Ce 29. — Mes étrangers partent définitivement aujourd’hui après dîner. Voilà plus de trois semaines qu’ils sont ici et pendant ce temps-là je n’ai jamais eu moins de trente couverts. Mon état de dépense va être diminué d’un tiers à la grande satisfaction de mes gens, qui se ruinaient le corps en ruinant ma fortune. Je suis cependant fâché d’être privé d’une très bonne société dans un pays où elle est si nécessaire et si rare. Mais j’espère que cela ne durera pas longtemps et qu’après un peu d’ennui, un peu d’impatience, un peu de souffrance, un peu de navigation, je reverrai celle vers qui toutes mes pensées et toutes mes affections s’élancent et en qui tout mon bonheur réside. Adieu.
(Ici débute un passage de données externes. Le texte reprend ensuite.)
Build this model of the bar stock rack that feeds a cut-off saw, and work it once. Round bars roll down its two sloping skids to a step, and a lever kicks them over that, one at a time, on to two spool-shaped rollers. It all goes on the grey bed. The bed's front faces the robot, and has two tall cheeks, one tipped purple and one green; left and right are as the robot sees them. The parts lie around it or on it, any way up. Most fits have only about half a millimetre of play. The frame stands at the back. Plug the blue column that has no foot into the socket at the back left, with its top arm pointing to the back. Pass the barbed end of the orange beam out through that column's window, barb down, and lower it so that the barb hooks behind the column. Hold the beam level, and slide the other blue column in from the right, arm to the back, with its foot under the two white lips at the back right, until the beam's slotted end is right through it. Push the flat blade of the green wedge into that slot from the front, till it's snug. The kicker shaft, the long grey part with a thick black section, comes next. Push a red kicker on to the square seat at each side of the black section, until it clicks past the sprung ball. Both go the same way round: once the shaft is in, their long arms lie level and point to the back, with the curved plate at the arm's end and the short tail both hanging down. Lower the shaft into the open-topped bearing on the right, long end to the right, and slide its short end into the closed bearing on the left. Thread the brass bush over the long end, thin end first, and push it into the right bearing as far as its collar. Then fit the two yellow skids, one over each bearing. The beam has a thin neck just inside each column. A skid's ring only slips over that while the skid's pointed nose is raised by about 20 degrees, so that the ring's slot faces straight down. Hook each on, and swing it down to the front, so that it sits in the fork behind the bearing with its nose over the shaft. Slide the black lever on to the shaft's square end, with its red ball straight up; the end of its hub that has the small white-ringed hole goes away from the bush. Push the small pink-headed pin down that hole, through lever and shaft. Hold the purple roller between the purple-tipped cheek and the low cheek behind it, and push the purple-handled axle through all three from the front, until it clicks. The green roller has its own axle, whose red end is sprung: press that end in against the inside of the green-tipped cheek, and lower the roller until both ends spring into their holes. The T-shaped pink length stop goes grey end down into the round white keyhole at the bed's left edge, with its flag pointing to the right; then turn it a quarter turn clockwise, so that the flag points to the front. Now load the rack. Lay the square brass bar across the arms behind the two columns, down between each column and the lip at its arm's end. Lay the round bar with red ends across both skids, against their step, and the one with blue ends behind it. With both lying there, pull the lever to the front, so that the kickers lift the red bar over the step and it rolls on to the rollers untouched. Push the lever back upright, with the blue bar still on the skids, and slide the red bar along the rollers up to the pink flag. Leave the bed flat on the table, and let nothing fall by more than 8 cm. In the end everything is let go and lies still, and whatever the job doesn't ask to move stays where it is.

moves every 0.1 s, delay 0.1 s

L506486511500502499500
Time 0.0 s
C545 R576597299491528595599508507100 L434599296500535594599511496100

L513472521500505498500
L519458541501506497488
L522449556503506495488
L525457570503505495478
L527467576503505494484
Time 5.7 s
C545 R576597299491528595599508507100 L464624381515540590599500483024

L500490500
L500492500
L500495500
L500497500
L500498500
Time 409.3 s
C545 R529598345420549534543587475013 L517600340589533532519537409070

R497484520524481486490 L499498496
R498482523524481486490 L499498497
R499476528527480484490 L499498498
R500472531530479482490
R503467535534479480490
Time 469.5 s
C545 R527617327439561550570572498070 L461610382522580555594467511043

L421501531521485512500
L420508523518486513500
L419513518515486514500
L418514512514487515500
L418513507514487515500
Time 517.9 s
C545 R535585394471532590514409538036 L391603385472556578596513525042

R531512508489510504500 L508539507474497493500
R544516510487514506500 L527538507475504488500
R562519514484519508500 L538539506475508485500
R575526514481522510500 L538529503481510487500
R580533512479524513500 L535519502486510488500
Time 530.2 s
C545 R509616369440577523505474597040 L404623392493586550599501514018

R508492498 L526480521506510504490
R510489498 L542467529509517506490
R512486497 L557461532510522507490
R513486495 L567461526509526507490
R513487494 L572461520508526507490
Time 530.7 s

Ce 30. — Mes Lorrains et Lorraines sont partis et me voilà rendu à mes Africains jusqu’à ce qu’il me vienne un joli petit vaisseau qui sera comme le cheval de François Ier, doux à monter, doux à descendre, puisque j’y monterai pour me rapprocher de toi et j’en descendrai pour te voir. Mon vilain doigt du milieu (de la main) me fait un mal horrible, mais il faut encore qu’il souffre que je t’embrasse.